Dear group,
Tomorrow, Thursday, we have one more meeting. Borivoje, who is a visitor in
our group for this month, will be presenting a talk tomorrow (see Title and
Abstract below). Hope you can make it. The talk will be at 1:30pm in the
Division Room M102.
I will announce the details for our regular Friday's group meeting tomorrow.
I am up this time :).
Cheers,
*Details Borivoje's talk*
Title: Probabilistic theories: Classical, Quantum and Beyond Quantum
Abstract:
Quantum theory makes the most accurate empirical predictions and yet it
lacks simple, comprehensible physical principles from which the theory can
be uniquely derived. A broad class of probabilistic theories exist which all
share some features with quantum theory, such as probabilistic predictions
for individual outcomes (indeterminism), the impossibility of information
transfer faster than speed of light (no-signaling) or the impossibility of
copying of unknown states (no-cloning).
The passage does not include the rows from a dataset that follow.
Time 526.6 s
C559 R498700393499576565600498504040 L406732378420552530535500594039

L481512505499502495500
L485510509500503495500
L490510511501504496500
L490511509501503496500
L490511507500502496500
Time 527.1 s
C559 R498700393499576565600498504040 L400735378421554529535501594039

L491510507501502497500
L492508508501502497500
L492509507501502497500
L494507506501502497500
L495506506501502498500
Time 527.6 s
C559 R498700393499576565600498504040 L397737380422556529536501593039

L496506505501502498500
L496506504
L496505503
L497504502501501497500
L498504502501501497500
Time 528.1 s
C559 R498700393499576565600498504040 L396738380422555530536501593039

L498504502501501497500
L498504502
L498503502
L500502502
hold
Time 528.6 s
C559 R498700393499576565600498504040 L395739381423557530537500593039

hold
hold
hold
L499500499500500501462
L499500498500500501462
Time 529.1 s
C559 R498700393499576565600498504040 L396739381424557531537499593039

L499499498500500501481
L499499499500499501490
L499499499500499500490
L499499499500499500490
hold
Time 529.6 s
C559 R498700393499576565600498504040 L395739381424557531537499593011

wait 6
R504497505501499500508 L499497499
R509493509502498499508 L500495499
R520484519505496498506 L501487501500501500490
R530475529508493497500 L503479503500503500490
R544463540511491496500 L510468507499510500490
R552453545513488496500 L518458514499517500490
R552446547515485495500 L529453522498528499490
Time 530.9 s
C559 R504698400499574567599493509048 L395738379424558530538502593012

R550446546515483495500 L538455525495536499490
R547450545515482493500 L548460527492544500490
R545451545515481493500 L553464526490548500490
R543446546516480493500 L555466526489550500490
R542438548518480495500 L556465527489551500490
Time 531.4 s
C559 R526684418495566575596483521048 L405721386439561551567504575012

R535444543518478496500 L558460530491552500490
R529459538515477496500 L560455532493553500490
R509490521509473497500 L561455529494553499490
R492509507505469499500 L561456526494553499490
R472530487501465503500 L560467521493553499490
A vast majority of attempts to find
physical principles behind quantum theory either fall short of deriving the
theory uniquely from the principles or are based on abstract mathematical
assumptions that require themselves a more conclusive physical motivation.
Here, we show that classical probability theory and quantum theory can be
reconstructed from three reasonable axioms: (1) (Information capacity) All
systems with information carrying capacity of one bit are equivalent. (2)
(Locality) The state of a composite system is completely determined by
measurements on its subsystems. (3) (Reversibility) Between any two pure
states there exists a reversible transformation. If one requires the
transformation from the last axiom to be continuous, one separates quantum
theory from the classical probabilistic one. A remarkable result following
from our reconstruction is that no probability theory other than quantum
theory can exhibit entanglement without contradicting one or more axioms.
--
Alejandro Perdomo-Ortiz
Ph.D. Candidate in Chemical Physics.
Harvard University
12 Oxford St #482, Cambridge, MA, 02138.